Первая глава дает лишь чисто сюжетную завязку: по стечению обстоятельств Онегин получает богатое наследство и поселяется в деревне. Не Онегин выбрал деревню, она его выбрала. Такой сюжетный ход ровным счетом ничего в себе не таит, он может лишь дразнить воображение неопределенностью и загадочностью, тем более что никакого духовного обновления, по первым деревенским впечатлениям, деревня Онегину не обещает.
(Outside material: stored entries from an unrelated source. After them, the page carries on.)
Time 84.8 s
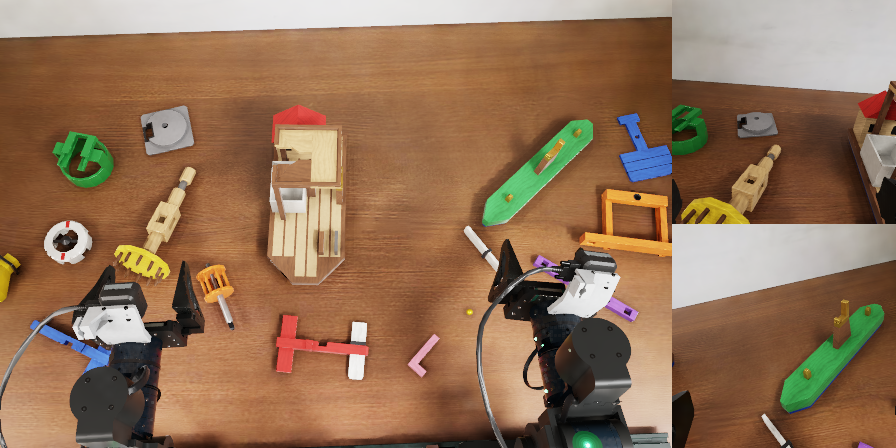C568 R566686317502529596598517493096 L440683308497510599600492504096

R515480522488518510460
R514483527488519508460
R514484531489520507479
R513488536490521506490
Вторая глава раздвигает круг героев: в повествование входят Ленский и Ларины, в том числе Татьяна. «Линия Онегина отделяется от линии автора-поэта, возрастает роль эпического начала произведения»[34]. Образ Онегина оттесняется и новыми героями: в плане-оглавлении (1830) вторая глава названа (в честь Ленского) «Поэт», третья (в честь Татьяны) – «Барышня».

Примечательное явление: Ленский и Татьяна – герои с характерным романтическим мировосприятием. Не очередной ли парадокс: для реалистического произведения – не слишком ли много романтиков? Но, во-первых, реалистическому изображению подвластно все, что встречается в жизни, а романтический стиль поведения знаков не только для литературных героев, он бытует в жизни, во-вторых, романтики не на одно лицо, каждый индивидуален.
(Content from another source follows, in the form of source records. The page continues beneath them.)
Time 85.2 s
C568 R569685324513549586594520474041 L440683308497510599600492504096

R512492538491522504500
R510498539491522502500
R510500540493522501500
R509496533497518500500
Не менее примечательно, что в канун пополнения романа новой группой романтиков их круг покидает Онегин. Он несет явные черты романтического сознания, когда в конце первой главы включен в групповой портрет вместе с автором, когда мы видим его в белую ночь на невской набережной «с душою, полной сожалений». Но буквально на третий день пребывания героя в деревне в его мировосприятии происходят значительные перемены. Возникает дополнительный контраст: обычно лоно природы – органичная питательная среда мировосприятия романтиков, здесь же она выявляет антиромантический настрой души героя. Впрочем, онегинский «резкий, охлажденный ум» прокламировался ранее; здесь мы видим его проявление.

Два дня ему казались новы
Уединенные поля,
Прохлада сумрачной дубровы,
Журчанье тихого ручья…

Описание дано как бы из-за плеча Онегина, передано его состояние («ему казались»), но состояние героя изображено слогом автора: это его стилистика, его эпитеты («уединенные», «сумрачной»), его оксюморон (журчанье – «тихого» ручья). И тут же интонация меняется:

На третий роща, холм и поле
Его не занимали боле…

Исчезает стилистически окрашенное слово, появляется «простое и прямое, “голое” слово»[35]. Повествование отражает онегинский практический склад ума.
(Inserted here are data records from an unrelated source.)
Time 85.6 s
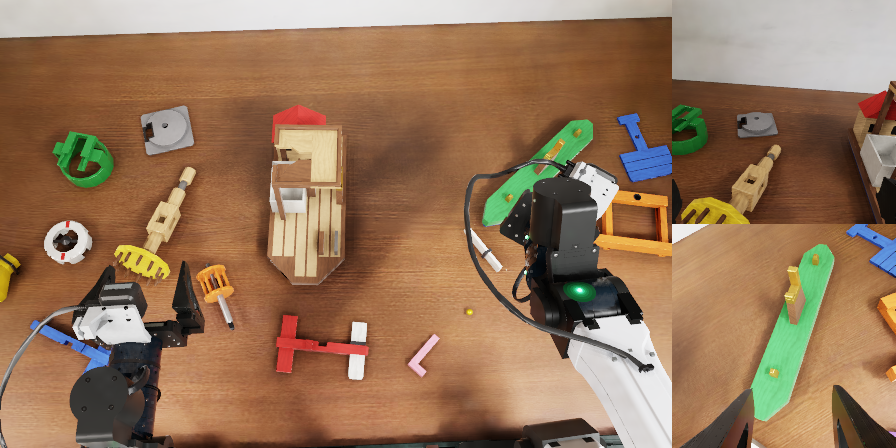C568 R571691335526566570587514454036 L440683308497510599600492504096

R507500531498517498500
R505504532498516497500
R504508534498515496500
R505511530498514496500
Описание онегинской усадьбы в начале второй главы также дается авторским романтизированным взглядом; в первой строфе оно завершается картиной запущенного сада, названного приютом задумчивых дриад. Можно с уверенностью сказать, что сознание Онегина, чисто практическое сознание, воспринимает мир без поэтических украшений; никаких дриад, ни, мягче, их приюта в своем саду он, конечно, не находит. Таким образом, одна и та же действительность по-разному воспринимается в зависимости от внутреннего психологического склада героя и автора. М.М. Бахтин указывал на характерные для романа зоны «диалогического контакта» автора с героем: «Автор видит ограниченность и неполноту еще модного онегинского языка-мировоззрения… но в то же время целый ряд существенных мыслей и наблюдений он может выразить только с помощью этого “языка”, несмотря на его историческую обреченность как целого»[36]. Приведенные здесь факты раздвигают зону «диалогического контакта», выявляют и такую возможность, когда онегинский практицизм судится с позиции оставленного (или оставляемого) романтического сознания.